父親を殺された娘の復讐劇、序盤から男を簪で一刺しする。「父ちゃん、殺ったよ。私等々やったのよ。」彼女の復讐劇はここから始まる、殺すべき相手は1人ではなく複数居たのだ。娘は復讐心に飲み込まれ、色目を使い、心だけでなく体を利用して犯行を進める。
岩下志麻だけでなく、悪徳医者の妻として心を病める女を演じた千之赫子(始めてみる顔だった為調べたのだがこの映画自体の情報が少なく彼女で合っているのかが少し不安である)の「死んでやるよ死んでやる」と冷や汗をかきながら言う鋭い芝居に惹かれた。
この作品であらゆる女性を演じた岩下志麻、男の前で可愛いこぶり、桃色の着物を着飾って高笑いをする姿、仕草、表情の一つ一つが色っぽく艶がある。

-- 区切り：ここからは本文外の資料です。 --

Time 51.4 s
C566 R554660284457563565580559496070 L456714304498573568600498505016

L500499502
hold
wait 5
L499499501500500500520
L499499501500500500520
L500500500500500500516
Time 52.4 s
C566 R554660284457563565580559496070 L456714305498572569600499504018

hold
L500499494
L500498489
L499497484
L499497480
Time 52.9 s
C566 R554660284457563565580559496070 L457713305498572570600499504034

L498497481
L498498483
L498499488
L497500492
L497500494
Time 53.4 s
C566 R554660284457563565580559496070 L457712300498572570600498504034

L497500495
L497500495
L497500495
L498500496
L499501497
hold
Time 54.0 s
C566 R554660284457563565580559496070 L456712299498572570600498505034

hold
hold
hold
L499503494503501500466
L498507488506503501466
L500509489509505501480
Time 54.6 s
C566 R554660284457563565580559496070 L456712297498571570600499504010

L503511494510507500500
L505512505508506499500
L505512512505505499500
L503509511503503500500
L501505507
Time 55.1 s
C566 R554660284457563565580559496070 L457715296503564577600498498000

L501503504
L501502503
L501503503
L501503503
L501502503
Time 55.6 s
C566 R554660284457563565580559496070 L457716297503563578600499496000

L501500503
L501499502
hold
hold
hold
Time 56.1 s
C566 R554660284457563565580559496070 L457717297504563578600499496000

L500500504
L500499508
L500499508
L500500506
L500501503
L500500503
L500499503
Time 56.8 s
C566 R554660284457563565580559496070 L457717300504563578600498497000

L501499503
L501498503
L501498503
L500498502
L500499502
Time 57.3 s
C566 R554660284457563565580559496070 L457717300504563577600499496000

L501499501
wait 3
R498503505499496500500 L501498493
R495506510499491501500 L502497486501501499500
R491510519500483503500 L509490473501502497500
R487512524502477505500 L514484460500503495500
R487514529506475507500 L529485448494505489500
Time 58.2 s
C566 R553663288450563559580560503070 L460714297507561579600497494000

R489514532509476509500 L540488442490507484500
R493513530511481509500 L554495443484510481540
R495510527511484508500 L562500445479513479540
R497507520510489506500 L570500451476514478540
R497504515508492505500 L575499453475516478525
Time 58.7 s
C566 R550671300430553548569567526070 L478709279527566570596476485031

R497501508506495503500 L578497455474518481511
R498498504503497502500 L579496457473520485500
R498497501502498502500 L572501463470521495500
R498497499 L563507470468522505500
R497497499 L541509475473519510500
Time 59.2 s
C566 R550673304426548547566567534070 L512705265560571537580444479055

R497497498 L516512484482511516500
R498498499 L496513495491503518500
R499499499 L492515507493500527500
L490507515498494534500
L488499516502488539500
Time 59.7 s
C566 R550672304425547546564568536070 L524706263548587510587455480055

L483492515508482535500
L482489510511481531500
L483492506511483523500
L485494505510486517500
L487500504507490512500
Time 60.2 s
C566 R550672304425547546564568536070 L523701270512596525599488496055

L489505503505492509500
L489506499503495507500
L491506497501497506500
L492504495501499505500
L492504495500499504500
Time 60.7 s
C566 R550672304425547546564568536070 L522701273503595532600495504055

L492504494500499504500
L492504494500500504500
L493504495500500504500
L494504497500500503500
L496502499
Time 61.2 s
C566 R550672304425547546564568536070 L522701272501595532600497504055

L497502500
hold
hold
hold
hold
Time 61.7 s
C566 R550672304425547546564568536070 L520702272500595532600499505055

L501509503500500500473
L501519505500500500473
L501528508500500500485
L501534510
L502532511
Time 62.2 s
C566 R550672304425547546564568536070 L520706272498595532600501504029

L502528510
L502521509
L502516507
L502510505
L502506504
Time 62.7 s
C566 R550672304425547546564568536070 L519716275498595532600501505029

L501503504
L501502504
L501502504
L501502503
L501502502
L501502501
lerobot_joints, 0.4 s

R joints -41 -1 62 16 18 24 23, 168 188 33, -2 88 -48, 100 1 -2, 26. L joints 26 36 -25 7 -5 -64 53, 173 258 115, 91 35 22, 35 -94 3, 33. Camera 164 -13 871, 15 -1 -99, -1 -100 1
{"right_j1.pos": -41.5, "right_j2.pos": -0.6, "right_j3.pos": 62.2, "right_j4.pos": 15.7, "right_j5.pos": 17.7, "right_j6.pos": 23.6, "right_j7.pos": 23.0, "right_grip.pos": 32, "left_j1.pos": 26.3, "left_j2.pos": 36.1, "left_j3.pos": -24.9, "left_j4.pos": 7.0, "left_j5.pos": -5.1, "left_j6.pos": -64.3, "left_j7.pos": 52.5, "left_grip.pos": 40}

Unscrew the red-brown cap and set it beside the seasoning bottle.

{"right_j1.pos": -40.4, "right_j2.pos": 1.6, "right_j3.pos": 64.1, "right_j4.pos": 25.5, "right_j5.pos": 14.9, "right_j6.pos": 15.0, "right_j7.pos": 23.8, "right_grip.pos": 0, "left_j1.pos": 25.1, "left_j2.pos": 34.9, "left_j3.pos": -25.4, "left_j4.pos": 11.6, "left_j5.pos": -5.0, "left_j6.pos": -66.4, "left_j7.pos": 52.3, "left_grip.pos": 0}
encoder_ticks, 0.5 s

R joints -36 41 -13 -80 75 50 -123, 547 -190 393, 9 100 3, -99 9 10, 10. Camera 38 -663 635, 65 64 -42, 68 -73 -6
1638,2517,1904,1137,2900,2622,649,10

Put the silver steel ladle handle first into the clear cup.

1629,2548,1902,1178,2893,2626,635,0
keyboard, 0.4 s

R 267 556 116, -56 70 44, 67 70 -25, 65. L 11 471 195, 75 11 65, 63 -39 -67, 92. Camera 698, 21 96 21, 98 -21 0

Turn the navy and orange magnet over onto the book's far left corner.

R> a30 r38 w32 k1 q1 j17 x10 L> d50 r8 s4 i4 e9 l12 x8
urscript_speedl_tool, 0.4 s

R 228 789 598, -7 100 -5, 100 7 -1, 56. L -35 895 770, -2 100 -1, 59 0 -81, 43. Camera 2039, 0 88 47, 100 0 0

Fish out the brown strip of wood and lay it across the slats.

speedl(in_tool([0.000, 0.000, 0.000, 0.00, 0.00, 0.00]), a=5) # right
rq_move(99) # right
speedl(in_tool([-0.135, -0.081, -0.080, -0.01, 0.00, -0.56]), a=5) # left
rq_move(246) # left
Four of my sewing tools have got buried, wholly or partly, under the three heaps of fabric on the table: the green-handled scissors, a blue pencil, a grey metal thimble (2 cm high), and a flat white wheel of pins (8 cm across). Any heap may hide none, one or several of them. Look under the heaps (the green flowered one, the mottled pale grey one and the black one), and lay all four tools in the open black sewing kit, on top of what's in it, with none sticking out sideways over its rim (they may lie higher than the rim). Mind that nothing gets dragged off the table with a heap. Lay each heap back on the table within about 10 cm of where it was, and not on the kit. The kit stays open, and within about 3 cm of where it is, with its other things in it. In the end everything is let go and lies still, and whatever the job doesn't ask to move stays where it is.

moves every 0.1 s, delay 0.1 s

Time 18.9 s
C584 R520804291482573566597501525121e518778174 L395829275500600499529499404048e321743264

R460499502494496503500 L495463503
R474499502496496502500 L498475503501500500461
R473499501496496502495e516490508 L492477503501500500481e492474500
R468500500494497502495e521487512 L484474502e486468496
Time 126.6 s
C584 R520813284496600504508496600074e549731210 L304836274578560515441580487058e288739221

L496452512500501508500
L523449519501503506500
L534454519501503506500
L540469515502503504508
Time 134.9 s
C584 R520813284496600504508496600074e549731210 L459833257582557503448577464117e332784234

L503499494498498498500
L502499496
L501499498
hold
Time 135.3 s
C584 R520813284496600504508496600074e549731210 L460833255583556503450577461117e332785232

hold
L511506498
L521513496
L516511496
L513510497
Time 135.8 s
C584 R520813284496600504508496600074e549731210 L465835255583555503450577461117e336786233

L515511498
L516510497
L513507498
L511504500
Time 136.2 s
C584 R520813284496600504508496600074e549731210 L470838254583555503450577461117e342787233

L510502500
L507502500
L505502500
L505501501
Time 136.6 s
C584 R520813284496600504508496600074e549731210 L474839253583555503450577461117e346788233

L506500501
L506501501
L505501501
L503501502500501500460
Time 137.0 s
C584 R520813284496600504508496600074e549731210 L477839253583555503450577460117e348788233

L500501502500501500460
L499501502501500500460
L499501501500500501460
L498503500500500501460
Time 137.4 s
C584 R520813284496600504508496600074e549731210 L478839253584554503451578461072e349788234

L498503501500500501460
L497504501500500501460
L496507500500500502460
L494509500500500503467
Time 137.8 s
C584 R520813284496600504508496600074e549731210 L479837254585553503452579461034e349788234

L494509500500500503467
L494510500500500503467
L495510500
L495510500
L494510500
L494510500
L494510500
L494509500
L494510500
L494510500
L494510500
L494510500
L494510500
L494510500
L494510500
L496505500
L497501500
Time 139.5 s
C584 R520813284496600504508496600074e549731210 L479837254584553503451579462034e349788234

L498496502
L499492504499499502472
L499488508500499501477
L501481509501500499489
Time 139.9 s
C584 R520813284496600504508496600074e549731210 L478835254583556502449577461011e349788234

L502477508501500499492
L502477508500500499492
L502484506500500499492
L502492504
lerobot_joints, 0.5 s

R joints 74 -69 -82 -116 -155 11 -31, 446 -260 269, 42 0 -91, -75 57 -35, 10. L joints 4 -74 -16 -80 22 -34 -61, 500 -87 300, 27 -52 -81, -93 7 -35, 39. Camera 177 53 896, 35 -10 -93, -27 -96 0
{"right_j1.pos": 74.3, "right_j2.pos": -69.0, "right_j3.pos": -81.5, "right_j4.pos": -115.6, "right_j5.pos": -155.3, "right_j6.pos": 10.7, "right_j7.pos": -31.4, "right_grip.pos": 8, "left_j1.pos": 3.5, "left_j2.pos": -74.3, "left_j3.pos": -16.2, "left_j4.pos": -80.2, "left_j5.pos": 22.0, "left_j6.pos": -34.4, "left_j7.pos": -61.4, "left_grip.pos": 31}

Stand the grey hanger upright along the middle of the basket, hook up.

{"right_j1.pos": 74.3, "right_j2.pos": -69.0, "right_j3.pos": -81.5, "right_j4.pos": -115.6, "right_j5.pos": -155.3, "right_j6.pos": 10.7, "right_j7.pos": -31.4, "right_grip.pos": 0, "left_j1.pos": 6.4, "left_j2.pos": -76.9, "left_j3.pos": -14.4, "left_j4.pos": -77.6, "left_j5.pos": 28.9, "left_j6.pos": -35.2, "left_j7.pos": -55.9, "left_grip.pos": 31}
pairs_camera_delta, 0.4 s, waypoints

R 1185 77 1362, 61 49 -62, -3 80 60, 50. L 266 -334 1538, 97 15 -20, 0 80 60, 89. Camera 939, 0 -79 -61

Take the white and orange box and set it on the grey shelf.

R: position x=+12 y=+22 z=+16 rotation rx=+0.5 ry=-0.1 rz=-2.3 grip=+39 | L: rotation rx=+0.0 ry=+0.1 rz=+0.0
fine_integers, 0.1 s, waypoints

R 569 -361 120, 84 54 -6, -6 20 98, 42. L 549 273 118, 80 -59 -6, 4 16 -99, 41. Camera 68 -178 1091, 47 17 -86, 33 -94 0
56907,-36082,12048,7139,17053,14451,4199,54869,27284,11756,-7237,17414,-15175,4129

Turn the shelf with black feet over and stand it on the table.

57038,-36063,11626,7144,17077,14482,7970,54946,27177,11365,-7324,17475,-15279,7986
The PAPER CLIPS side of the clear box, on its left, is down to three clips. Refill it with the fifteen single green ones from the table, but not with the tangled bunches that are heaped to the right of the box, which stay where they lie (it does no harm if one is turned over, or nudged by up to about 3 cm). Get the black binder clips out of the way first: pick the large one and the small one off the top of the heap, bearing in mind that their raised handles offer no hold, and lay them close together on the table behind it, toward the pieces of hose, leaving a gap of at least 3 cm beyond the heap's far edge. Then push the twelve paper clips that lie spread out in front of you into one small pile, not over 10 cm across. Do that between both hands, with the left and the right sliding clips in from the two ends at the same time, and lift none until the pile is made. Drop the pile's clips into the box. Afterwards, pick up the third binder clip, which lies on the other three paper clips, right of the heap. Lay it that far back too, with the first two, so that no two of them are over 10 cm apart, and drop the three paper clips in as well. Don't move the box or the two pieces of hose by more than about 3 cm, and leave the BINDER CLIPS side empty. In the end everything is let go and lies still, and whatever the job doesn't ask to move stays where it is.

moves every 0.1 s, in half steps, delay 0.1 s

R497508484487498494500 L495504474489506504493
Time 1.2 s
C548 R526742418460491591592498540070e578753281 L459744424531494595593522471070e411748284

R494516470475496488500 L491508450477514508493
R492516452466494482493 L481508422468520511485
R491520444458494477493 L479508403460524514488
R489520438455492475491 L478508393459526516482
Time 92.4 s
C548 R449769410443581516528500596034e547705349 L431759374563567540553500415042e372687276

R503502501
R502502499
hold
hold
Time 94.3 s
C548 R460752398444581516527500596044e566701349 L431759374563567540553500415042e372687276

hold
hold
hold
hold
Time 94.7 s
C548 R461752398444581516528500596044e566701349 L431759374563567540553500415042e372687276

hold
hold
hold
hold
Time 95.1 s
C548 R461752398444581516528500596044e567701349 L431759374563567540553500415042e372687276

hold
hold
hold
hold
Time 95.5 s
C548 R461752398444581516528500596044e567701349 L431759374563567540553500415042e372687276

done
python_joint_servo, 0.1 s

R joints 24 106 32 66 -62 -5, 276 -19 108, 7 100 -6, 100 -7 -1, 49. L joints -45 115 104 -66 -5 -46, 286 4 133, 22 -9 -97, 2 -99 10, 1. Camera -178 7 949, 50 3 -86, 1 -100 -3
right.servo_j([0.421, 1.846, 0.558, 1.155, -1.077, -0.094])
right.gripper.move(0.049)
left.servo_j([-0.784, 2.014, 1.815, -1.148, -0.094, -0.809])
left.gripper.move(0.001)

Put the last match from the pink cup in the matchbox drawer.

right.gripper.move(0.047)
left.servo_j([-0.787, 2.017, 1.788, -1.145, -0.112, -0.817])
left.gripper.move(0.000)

芝居の上に芝居を重ねる、男の前では何も知らない女性を演じるが実際は今にも殺したくて仕方がない復讐心に溺れてる女。
かなりコントラストのかかった外見と内見、ここが入れ替わる際にかかるBGMは不気味だった、野村芳太郎監督はミステリー物に入れてくるBGMのセンスがかなり光っている、ヒッチコックの様なお洒落さもある。「ふふふふふ....ふ..ふふふ...っははははは!!!!!」と徐々に高笑いする彼女は狂気に満ちていた。毎度、犯人に犯行時の出来事や印象をしっかり聞き出す事でより強い復讐心を抱き一思いに簪を刺す姿、髪が乱れている岩下志麻も着物が乱れている岩下志麻、頗る美しかった。彼女の芝居は「これが芝居というものよ」と見せつけてくる気がしてゾクゾクする。